Джонс извлек на свет приглашение, которое забрал из Блейдстон-хауса. К счастью, от взрыва и пожара оно не пострадало, хотя при ближайшем рассмотрении заметить легкие следы огня было можно. «Посол, мистер Роберт Линкольн, будет рад видеть вас…» Текст приглашения представлял собой оттиск с медной пластины, а ниже от руки было приписано: «…мистер Скотленд Лавелль и сопровождающее лицо». На наше счастье, имя Генриетты, знакомство с которой было, увы, недолгим, не упоминалось. Мы решили: если нас спросят, то Скоттом, Скотчи или даже мистером Скотлендом буду я. Джонс сыграет роль анонимного гостя, а в случае нужды назовет собственное имя.
Но проверять нас никто не стал. Лакей взглянул на приглашение и жестом указал на широкий вестибюль, украшенный стеллажами с искусственными книгами – никто и не пытался выдать их за подлинные, – а также двумя гипсовыми копиями греческих богинь, по одной с каждой стороны. Сам прием проходил на втором этаже. Именно оттуда доносились звуки фортепиано. Наверх вела укрытая плотным ковром лестница, но прежде, чем по ней подняться, гости должны были пройти мимо троих мужчин и женщины, которые приветствовали входящих.
Первого из них я заметил не сразу: он стоял спиной к дверям. Это был обладатель седой гривы и опавших век, и от него веяло жутким унынием и безликостью – он никак не годился на отведенную ему роль для встречи гостей. Из четверых он был самым низкорослым, над ним возвышалась даже женщина.
Она, конечно же, была женой посла. Ее нельзя было назвать красавицей: выдающийся нос, тусклая кожа, гладко зачесанные волосы с локонами, – но стать у нее была несомненно королевской, всех, кто к ней подходил, она одаряла приветствием, словно причиной их появления здесь была именно она. Одета строго: шерстяное коричневое платье, рукава жиго[6], лента вокруг шеи. Я принял ее руку и поклонился, вдыхая аромат лаванды.

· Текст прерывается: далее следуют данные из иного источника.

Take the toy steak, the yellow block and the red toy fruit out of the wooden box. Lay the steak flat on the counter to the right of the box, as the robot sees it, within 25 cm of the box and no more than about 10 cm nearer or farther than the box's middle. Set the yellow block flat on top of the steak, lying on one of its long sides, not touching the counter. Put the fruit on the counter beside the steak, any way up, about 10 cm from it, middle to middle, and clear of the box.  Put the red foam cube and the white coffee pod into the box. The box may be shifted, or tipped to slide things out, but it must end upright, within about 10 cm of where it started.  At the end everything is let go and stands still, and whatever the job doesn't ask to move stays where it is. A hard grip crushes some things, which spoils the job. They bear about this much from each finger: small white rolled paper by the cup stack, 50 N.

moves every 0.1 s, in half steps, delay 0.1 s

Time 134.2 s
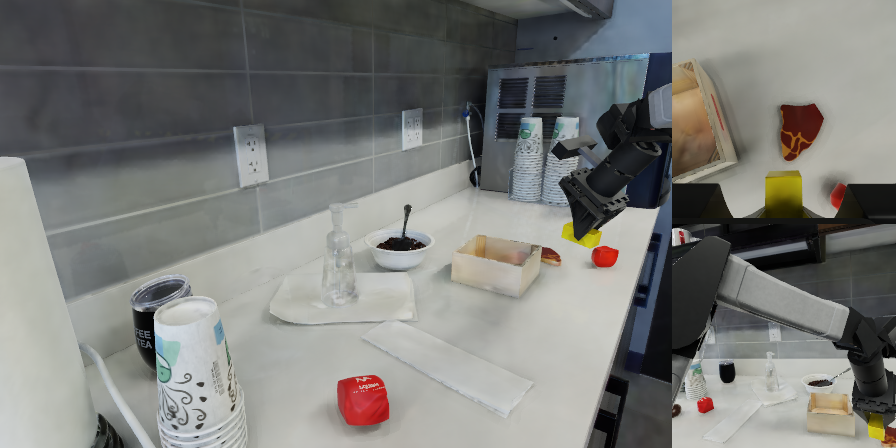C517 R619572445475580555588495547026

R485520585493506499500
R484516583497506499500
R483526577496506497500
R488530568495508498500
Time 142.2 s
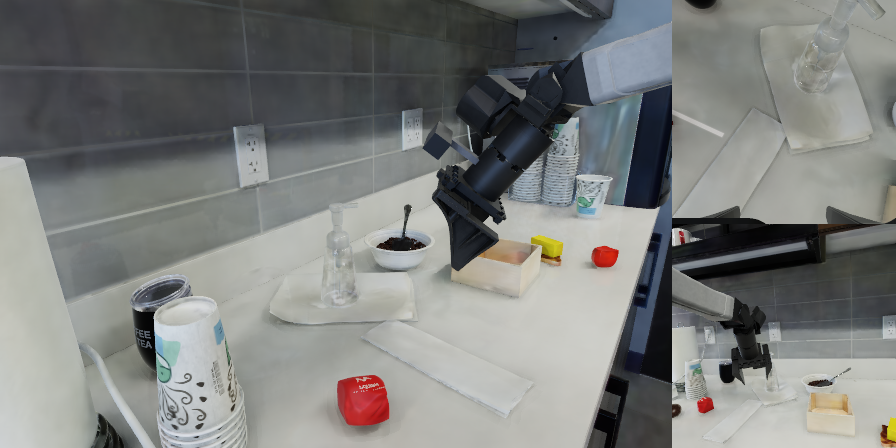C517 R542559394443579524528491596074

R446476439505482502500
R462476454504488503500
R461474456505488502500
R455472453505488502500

– Скотленд Лавелль, – буркнул я.
– Добро пожаловать, мистер Лавелль.
Да, прямо-таки монаршая особа – энтузиазма ни на грош.
Рядом стоял ее муж – человек более общительный, крупный, широкоплечий, густые черные волосы ниспадали двумя встречными волнами. Улыбка на лице вела обреченную битву с серьезностью в глазах, а все жесты соответствовали требованиям этикета и были отработаны до автоматизма. Щеки и даже рот почти полностью утопали в огромной бороде с усами, она доходила до ушей и выглядела отчасти скособоченной и неухоженной. Я видел, как он общался с гостями в голове легкой очереди, и у меня возникло ощущение, что и он, и его жена словно что-то скрывают, с большей или меньшей долей успеха. Видимо, не так давно в их жизни произошло какое-то печальное событие. И оно никуда не ушло, оно было здесь, в этой комнате.
И вот я стою перед ним и снова представляюсь чужим именем. На сей раз неловкости я уже не испытывал. Он схватил меня за руку и мощно ее пожал.
– Роберт Линкольн, – представился он.
– Мистер Линкольн…
Разумеется, это имя мне было хорошо известно.
– Очень рад, что имею честь принимать вас в моем лондонском жилище, мистер Лавелль. Позвольте представить вам моего советника, мистера Уайта. – Это был третий представитель принимающей стороны, тоже с бородой, но лет на десять моложе посла. Он приветствовал меня кивком. – Надеюсь, вечер будет для вас и приятным, и полезным.
Я подождал, пока Этелни Джонс пройдет обряд представления, и вместе мы пошли наверх.
– Линкольн?.. – спросил он.
– Сын Авраама Линкольна, – ответил я.
Разве мог я забыть, что потомка одной из самых знаменитых семей Америки отправили в туманный Альбион? Это место было уготовано для него в театре Форда, в тот самый вечер, когда убили его отца. Людское сочувствие к нему переросло во всенародную поддержку. Говорили даже, что на следующих выборах он может вступить в президентскую гонку.
– Этот подлог может мне дорого обойтись, – пробормотал Джонс полушутя-полусерьезно.
– Мы здесь, – возразил я. – И пока все идет гладко.
– Мне противна сама мысль о том, что преступники скрываются в дипломатическом представительстве. Посольство дает им право на неприкосновенность!